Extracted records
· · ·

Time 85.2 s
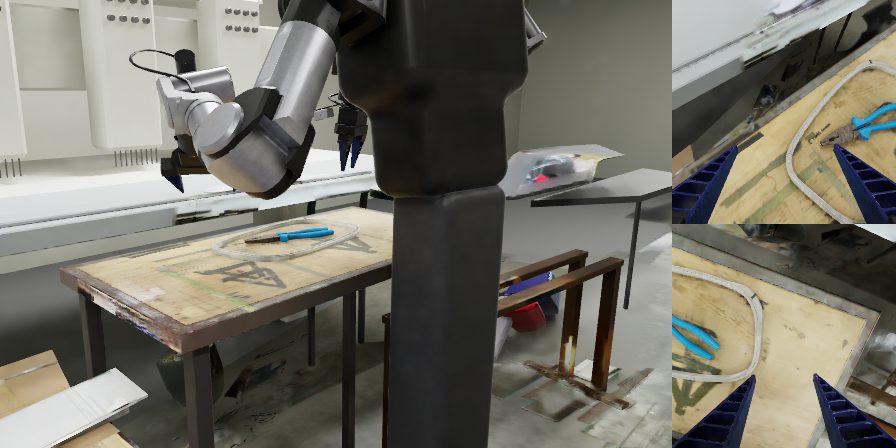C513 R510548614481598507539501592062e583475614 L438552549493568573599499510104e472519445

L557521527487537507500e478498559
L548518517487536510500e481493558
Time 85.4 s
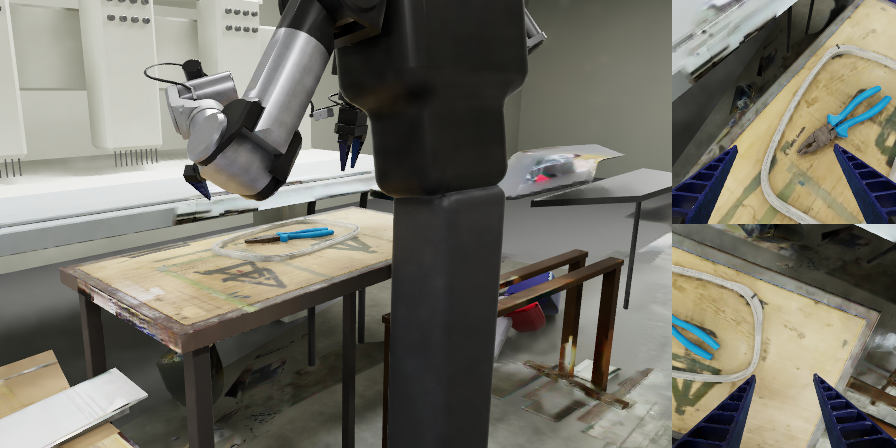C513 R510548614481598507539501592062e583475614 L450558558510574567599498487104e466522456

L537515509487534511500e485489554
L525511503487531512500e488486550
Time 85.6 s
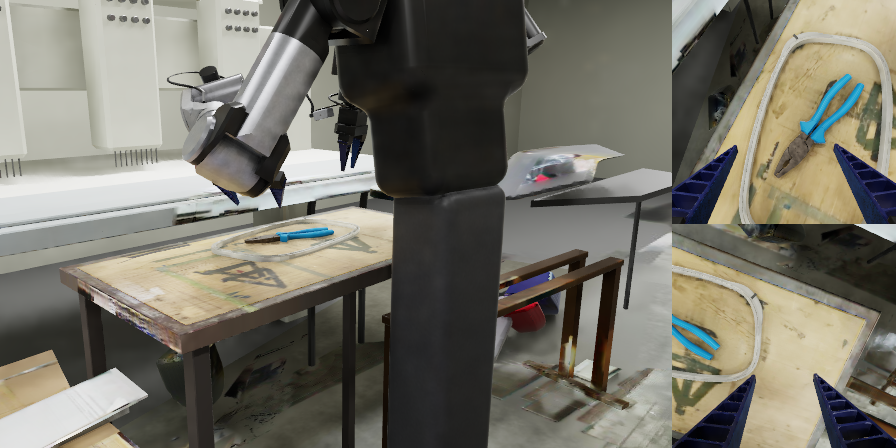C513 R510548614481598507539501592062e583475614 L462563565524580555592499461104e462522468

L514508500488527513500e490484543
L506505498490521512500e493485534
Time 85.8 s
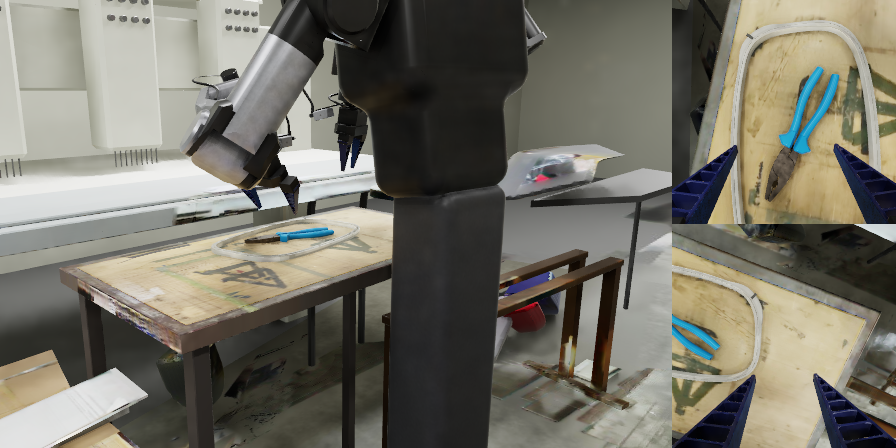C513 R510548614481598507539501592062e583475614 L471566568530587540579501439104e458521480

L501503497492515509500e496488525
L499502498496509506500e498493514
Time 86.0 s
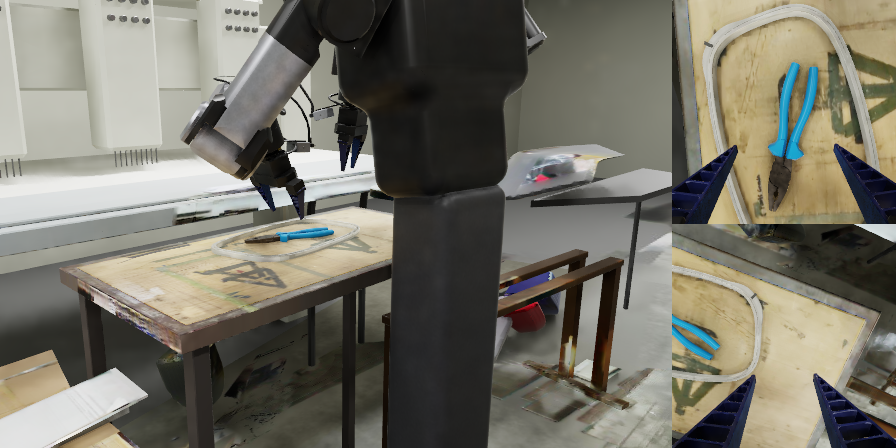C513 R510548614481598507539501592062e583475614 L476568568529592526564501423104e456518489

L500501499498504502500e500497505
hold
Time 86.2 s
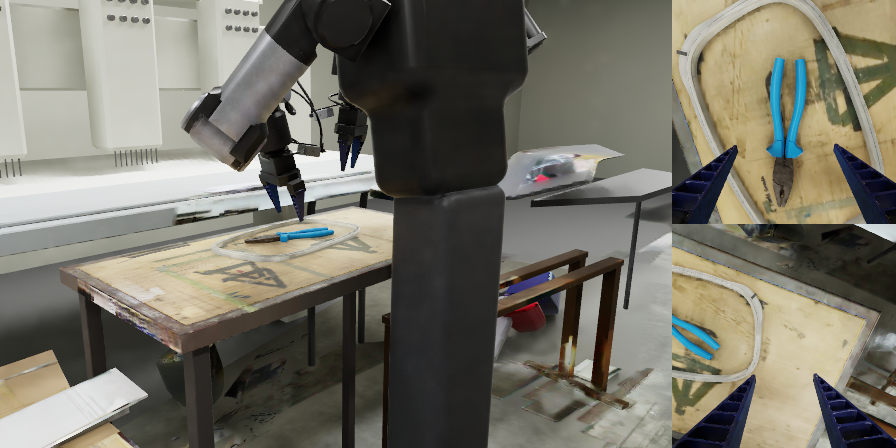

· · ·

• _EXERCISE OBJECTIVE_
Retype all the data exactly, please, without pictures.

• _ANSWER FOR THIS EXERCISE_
Time 85.2 s
C513 R510548614481598507539501592062e583475614 L438552549493568573599499510104e472519445

L557521527487537507500e478498559
L548518517487536510500e481493558
Time 85.4 s
C513 R510548614481598507539501592062e583475614 L450558558510574567599498487104e466522456

L537515509487534511500e485489554
L525511503487531512500e488486550
Time 85.6 s
C513 R510548614481598507539501592062e583475614 L462563565524580555592499461104e462522468

L514508500488527513500e490484543
L506505498490521512500e493485534
Time 85.8 s
C513 R510548614481598507539501592062e583475614 L471566568530587540579501439104e458521480

L501503497492515509500e496488525
L499502498496509506500e498493514
Time 86.0 s
C513 R510548614481598507539501592062e583475614 L476568568529592526564501423104e456518489

L500501499498504502500e500497505
hold
Time 86.2 s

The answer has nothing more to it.